Even though he’s sitting on a four-month backlog of baled plastics, he said he’ll keep it until he finds a market.

“I won’t ship it to the landfill,” Shreves stressed.

Prunty lamented the lack of recycling infrastructure in the U.S., particularly for plastics.

Last year the county recycling program collected 813.2 tons of recycling, which included nearly 44 tons of plastic and 23.8 tons of tin (steel). But 32.2 tons of contaminated recyclables were pulled out of the recycling bins and sent to the landfill.

“Virtually all of this contamination is in the commingled plastics, steel can and aluminum can 30-yard containers,” Prunty said.

“The paper bin and cardboard bin are usually pretty darn good,” he said. “If we can’t sort properly we’ll struggle mightily to recycle.

“Our citizens want the service,” Prunty said. “Starting and stopping is the most detrimental thing you can do to a recycling program.”

The county has gone the distance to provide recycling for its residents.

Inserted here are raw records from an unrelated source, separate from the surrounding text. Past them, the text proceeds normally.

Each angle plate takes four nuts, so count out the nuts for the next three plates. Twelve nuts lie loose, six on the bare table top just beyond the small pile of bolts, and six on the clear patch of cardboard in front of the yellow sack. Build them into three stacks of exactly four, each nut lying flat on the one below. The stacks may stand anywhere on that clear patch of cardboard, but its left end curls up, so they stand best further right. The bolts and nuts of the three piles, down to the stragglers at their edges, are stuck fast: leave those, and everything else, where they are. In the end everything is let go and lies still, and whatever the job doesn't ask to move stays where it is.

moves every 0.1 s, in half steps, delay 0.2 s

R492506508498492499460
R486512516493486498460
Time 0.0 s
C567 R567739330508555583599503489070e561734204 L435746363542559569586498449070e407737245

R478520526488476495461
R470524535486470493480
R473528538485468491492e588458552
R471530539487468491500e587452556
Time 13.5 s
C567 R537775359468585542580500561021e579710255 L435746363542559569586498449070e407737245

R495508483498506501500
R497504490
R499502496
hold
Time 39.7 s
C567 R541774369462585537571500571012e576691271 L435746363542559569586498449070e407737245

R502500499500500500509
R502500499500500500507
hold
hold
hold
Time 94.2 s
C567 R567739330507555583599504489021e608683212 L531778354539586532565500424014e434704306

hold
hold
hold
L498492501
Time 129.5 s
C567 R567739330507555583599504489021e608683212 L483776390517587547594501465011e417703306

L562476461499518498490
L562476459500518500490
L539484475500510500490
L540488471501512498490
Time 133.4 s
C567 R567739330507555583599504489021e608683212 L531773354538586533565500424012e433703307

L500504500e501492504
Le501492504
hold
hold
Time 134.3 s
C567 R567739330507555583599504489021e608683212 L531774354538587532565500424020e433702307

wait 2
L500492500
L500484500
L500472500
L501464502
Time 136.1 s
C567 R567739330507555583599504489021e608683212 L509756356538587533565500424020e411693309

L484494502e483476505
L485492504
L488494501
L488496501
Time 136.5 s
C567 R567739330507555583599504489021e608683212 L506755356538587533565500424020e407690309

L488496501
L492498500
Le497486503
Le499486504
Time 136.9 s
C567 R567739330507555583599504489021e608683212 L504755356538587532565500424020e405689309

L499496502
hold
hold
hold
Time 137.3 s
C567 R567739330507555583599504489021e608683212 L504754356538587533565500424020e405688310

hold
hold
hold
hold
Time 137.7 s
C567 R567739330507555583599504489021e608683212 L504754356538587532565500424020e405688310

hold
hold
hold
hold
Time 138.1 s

In 2014 the county scaled back the number of recycling sites, citing a cost of $400,000 since the recycling program began in 1998. In 2009, as the economic downturn bore down on Flathead County, the county recycling program lost more than $11,000 in just one month when commodity prices for cardboard and aluminum tanked. Prunty maintained then, as he does now, that recycling “is the right thing to do.”

The WasteNot Project, a collaborative project that includes the Flathead Valley Community College Service Learning Program, the Flathead County Solid Waste District and Citizens For A Better Flathead, will be on the front line of educating both children and adults about the environmental benefits of producing less waste. Project Coordinator Allison Batch will start the program’s annual classroom presentations at area schools in mid-February.

“Definitely we’ll really be focusing on reducing and reusing plastics, since the recycling option is on hold,” Batch said. “And we’ll focus on the importance of sorting.”

WasteNot will have a presence at several local events such as Free the Seeds, Earth Day and the Kalispell MiniMaker Faire to talk about how to deal with plastics.

“This is a wake-up call to spur that behavior of buying in bulk, bringing in your own containers and buying things with recycled content,” she said. “I’m hopeful this will spur domestic investment in recycling infrastructure. The market is always a little volatile, but if we take this opportunity to invest in infrastructure here we’ll create a more stable market for recyclables.”